Epistemologi dimaknai sebagai cabang filsafat yang membahas pengetahuan dan pembenaran,
dan kajian pokok epistemologi adalah makna pengetahuan, dan hal-hal yang dapat diketahui.
Runes menjelaskan bahwa epistemologi adalah cabang filsafat yang menelusuri asal [sumber],
struktur, metode, dan validitas ilmu pengetahuan. Dengan demikian, epistemologi adalah ilmu
tentang cara mendapatkan ilmu.
Kajian-kajian ilmu-ilmu alam mengandalkan metode observasi dan eksperimen yang disebut
dalam epitemologi Islam sebagai metode tajribi, sedangkan kajian tasawuf mengandalkan

metode ‘irfani yang biasa disebut metode tazkiyah al-nafs. Dari perspektif Islam, kesucian jiwa
manusia menjadi syarat utama untuk memperoleh ilmu secara langsung dari sumber asalnya,
yaitu Allah Swt. yang diketahui memiliki sifat al-‘Alim.

-

Integrasi dalam Ranah Aksiologi
Istilah aksiologi berasal dari bahasa Yunani, axios yang bermakna nilai, dan logos yang
berarti teori. Aksiologi bermakna teori nilai, invetigasi terhadap asal, kriteria, dan status
metafisik dari nilai tersebut.
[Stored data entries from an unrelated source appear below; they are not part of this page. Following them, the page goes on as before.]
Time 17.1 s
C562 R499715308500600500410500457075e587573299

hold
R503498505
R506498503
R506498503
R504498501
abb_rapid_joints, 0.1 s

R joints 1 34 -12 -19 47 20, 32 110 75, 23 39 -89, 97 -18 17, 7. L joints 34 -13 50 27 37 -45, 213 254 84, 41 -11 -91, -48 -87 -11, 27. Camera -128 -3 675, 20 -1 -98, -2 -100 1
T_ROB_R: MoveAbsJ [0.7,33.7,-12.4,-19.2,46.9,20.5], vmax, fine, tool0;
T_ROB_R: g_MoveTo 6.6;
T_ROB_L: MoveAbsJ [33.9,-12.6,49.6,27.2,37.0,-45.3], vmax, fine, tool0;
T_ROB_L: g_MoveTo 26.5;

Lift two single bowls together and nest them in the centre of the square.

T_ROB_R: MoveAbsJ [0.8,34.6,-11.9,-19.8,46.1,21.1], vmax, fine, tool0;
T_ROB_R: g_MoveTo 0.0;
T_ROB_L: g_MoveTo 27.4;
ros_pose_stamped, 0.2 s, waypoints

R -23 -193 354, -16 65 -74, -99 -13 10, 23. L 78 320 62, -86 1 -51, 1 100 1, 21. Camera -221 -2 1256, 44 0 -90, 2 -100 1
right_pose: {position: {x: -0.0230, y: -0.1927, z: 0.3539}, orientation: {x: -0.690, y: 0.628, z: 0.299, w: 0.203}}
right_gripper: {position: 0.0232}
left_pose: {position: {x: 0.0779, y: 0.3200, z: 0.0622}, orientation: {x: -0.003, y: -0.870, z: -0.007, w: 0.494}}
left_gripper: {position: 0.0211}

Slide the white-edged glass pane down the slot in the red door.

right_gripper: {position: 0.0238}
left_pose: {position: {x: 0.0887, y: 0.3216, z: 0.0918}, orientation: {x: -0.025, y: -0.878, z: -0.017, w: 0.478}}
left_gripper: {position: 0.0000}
Menurut Bunnin dan Yu, aksiologi adalah studi umum tentang nilai
dan penilaian, termasuk makna, karakteristik, dan klasifikasi nilai, serta dasar dan karakter
pertimbangan nilai. Sebab itu, aksiologi disebut dengan teori nilai. Aksiologi juga dimaknai
sebagai studi tentang manfaat akhir dari segala sesuatu. Jadi, aksiologi membahas tentang nilai
kegunaan ilmu, tujuan pencarian dan pengembangan ilmu, kaitan antara penggunaan dan
pengembangan ilmu dengan kaedah moral, serta tanggung jawab sosial ilmuwan. Kajian
aksiologi lebih ditujukan kepada pembahasan manfaat dan kegunaan ilmu, dan etika akademik
ilmuwan.
Dari aspek etika akademik, nilai-nilai luhur tasawus dapat menjadi landasan etis seorang
ilmuwan dalam pengembangan sains dan teknologi. Konsep al-maqamat dan al-ahwal dapat
menjadi semacam etika profesi seorang saintis Muslim, sebagaimana ilmuwan Muslim klasik,

harus menampilkan kehidupan sufistik seperti sikap zuhud, warak, sabar, tawakkal, cinta, fakir,
dan ridha dalam menjalankan kegiatan akademik maupun dalam kehidupan sosialnya. Dengan
demikian, saintis Muslim masa depan dituntut untuk mengail kearifan dalam ajaran tasawuf, dan
dapat menginternalisasikannya dlam kehidupan akademik dan sosialnya.